WEDNESDAY, NOVEMBER 14

  • TIME MIGRATION IN THE OIL INDUSTRY
    Chair: Ray Paden, IBM
    Time: 3:30-5:00 PM

    Scalability Analysis of Distributed 3D Prestack Time Migration
    Kevin Hellman, Aliant Geophysical

    3D prestack time migration is a seismic imaging application which is well suited for parallel computation in distributed memory clustered computer environments. The basic algorithm involves data aggregation at a volume of output locations, using (potentially) all of the input data at each of these output locations. Parallelization may be designed in either output or input domains. Since the majority of the processing time is spent in the summation kernel, time migration is often thought of as "embarrassingly" parallel, and not much importance is attached to the parallelization scheme. For seismic surveys of actual exploration size, however, the details of parallelization can have a dramatic impact on the scalability, and hence the runtime, of prestack time migration. Simple timing models for three common approaches to parallelization will be introduced which characterize the total throughput time and parallel efficiency of the process with respect to machine size, cpu performance, and speed of data movement. The turnaround time of production sized jobs turns out to be highly dependent on the choice of parallel algorithm, and the choice itself will change with the parameters of the project.

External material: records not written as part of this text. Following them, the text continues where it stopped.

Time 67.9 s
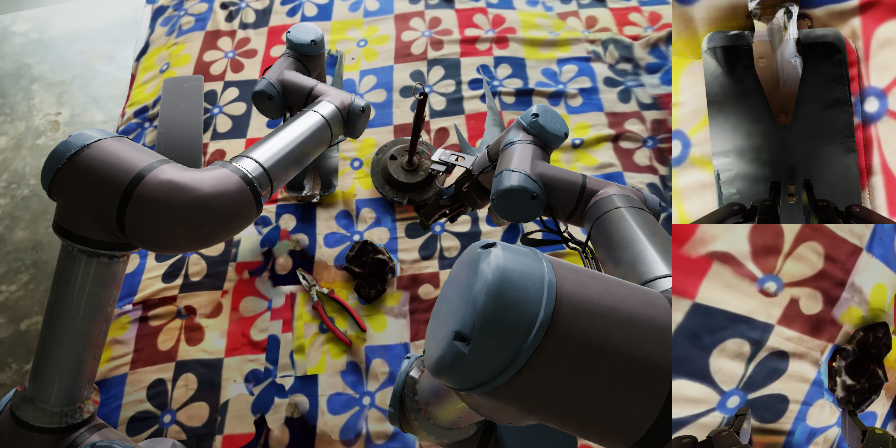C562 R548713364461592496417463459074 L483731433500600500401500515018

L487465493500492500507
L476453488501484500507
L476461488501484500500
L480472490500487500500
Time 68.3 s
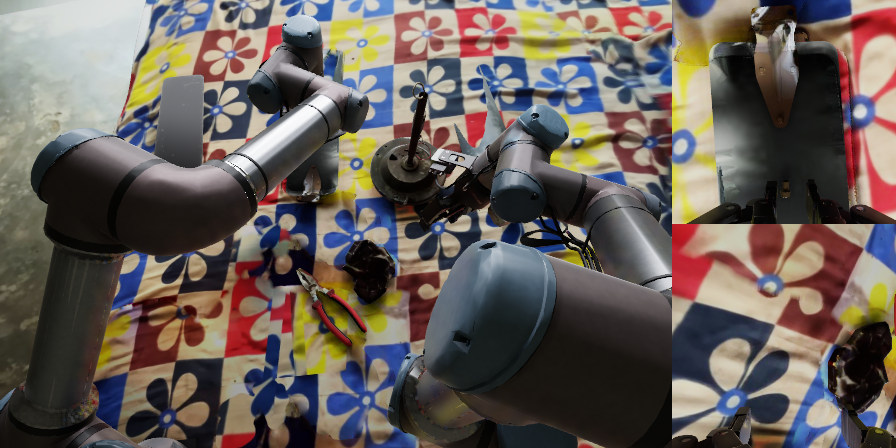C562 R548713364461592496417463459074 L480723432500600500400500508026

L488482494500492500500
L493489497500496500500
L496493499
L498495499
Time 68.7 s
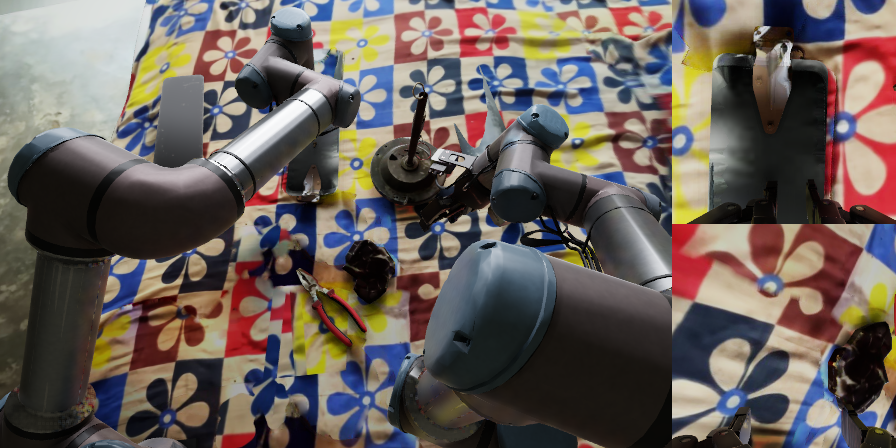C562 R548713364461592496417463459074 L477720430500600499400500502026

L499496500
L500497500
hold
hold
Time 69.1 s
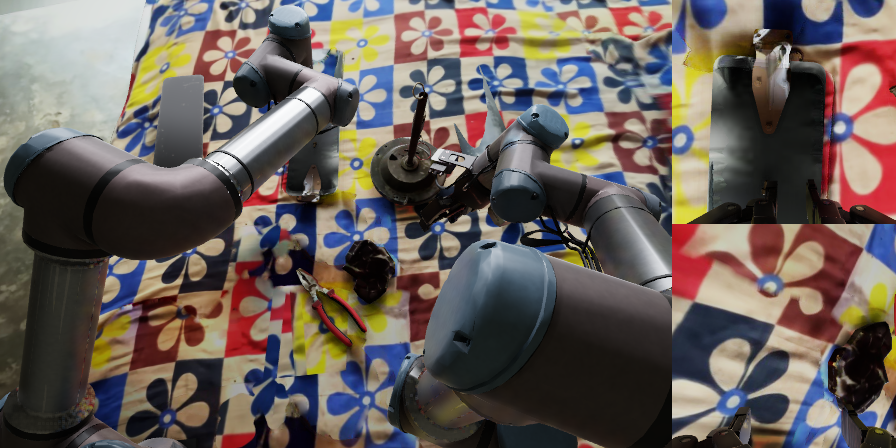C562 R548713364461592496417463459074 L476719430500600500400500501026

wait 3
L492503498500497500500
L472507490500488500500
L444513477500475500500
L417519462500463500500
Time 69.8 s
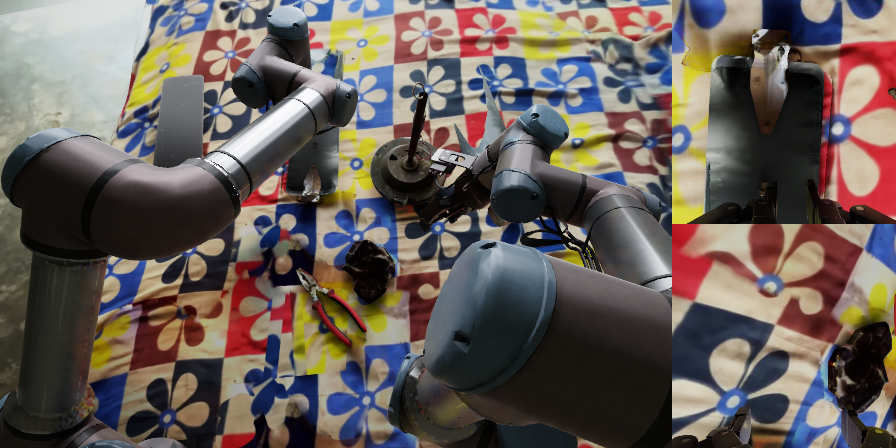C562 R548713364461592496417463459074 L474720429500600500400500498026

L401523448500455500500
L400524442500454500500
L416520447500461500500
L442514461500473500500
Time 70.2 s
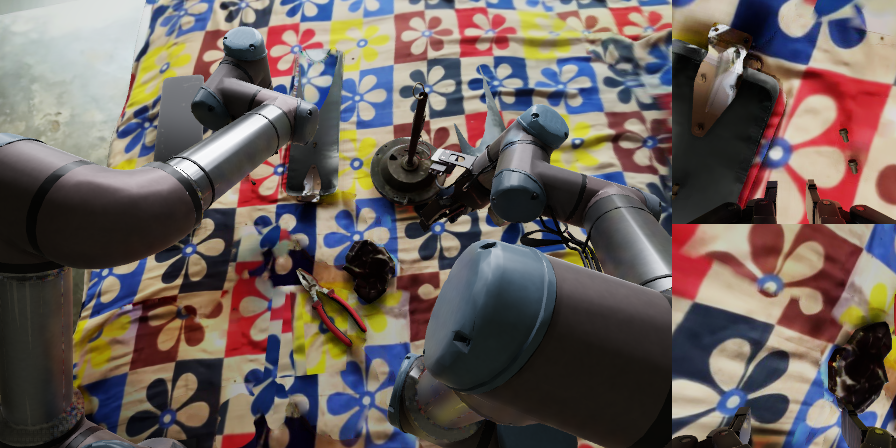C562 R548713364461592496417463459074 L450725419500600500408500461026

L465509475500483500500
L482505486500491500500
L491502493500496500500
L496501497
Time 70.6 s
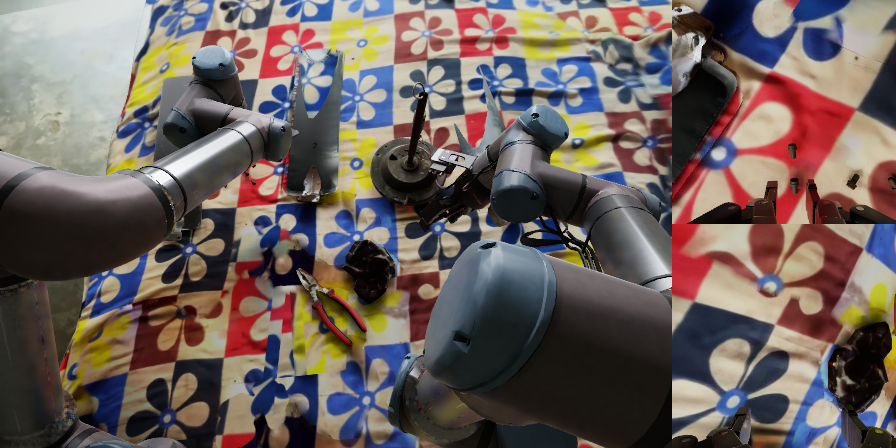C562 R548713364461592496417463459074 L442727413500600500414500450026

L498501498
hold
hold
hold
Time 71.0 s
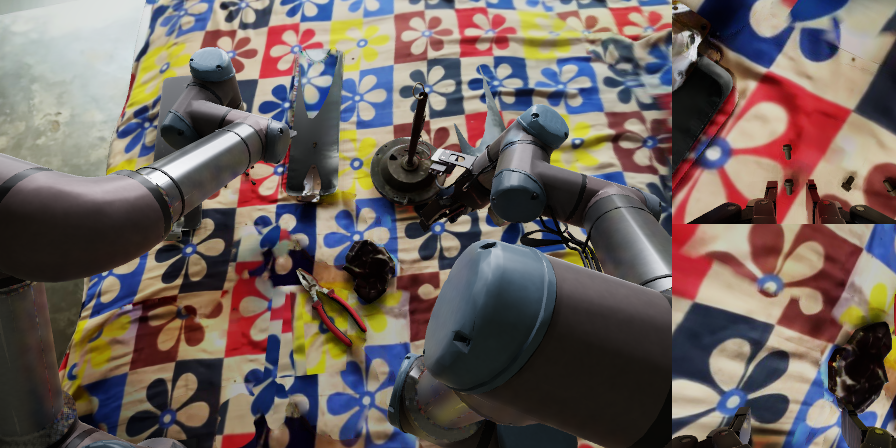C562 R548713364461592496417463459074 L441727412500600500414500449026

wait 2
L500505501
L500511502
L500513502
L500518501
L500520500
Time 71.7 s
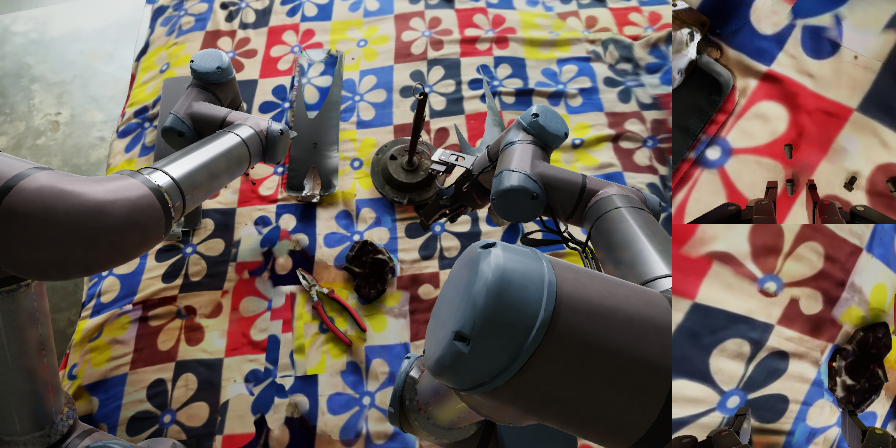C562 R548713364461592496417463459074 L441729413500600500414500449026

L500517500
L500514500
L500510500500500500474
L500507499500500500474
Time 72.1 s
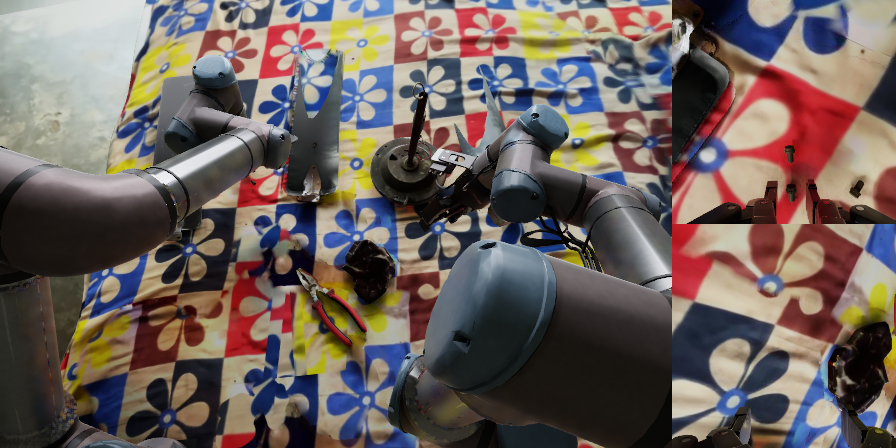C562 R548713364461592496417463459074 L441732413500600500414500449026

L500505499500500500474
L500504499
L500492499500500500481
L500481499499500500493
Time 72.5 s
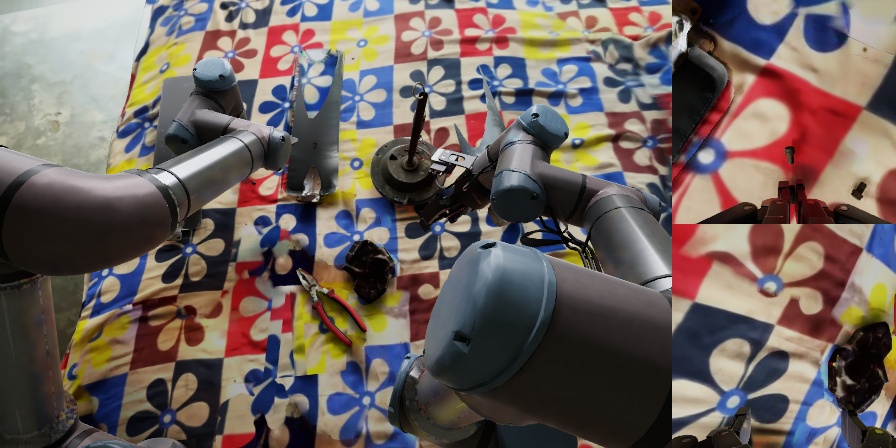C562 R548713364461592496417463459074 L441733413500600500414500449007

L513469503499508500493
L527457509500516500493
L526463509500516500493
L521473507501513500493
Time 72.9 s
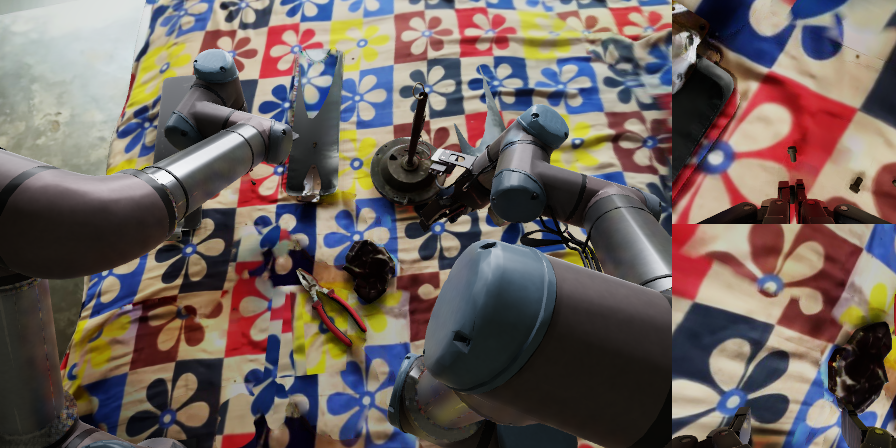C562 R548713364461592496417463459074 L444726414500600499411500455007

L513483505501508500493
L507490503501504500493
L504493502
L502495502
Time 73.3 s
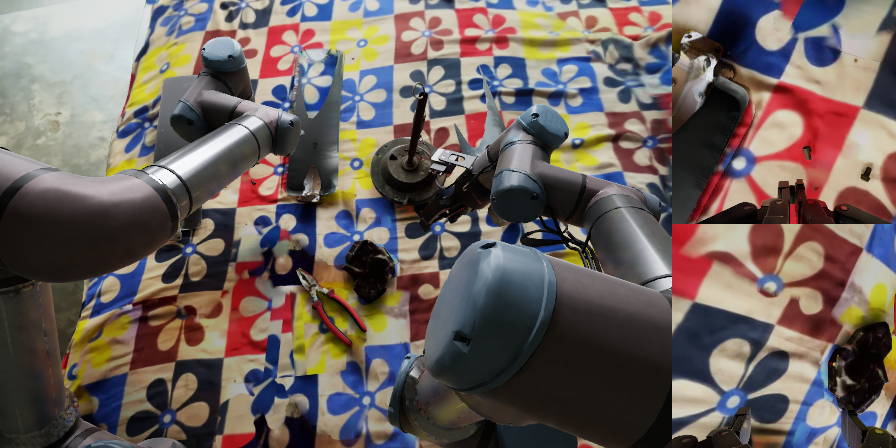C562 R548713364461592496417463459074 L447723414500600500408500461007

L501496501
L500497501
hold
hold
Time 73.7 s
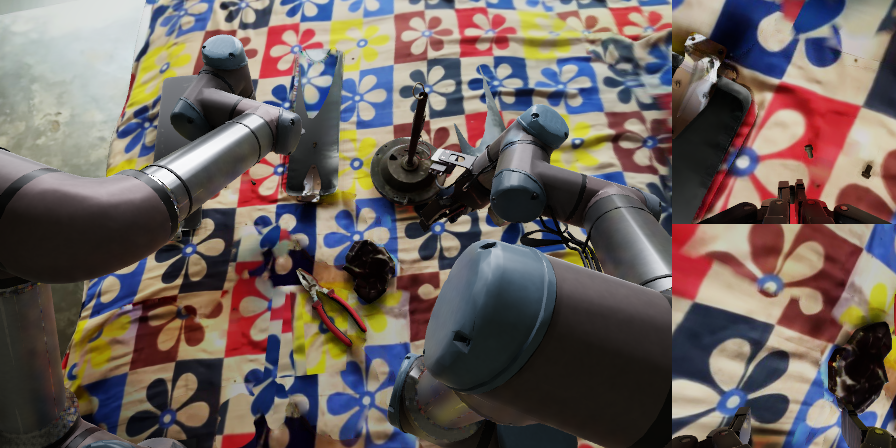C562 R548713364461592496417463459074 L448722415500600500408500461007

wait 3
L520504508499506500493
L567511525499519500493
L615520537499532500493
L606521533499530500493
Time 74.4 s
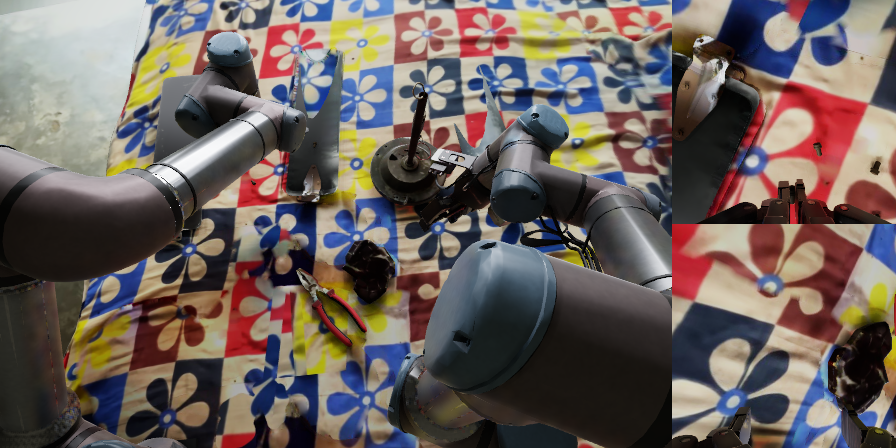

    Computational Elements, Requirements and Tradeoffs for Imaging Normal-Incidence Seismic Data
    Jim McClean, PGS Research
    Authors: Jim McClean and Steve Kelly, PGS Research

    Exploration seismic recordings are often processed to simulate an experiment in which the source and receiver are coincident at the same surface location. We outline an algorithm for imaging preprocessed recordings of this type using an approximate form of the scalar wave equation. This outline will consist of a description of the various approximations used to reduce the computional cost while retaining acceptable accuracy.

    In general, huge datasets are handled with this method. Additional constraints include available disk and memory capacities, I/O speed and the underlying computational requirements of the algorithm. We discuss the impact of these constraints upon our processing methodology.

    We also comment on the style of parallelization that is most effective for the algorithm, as well as its scalability.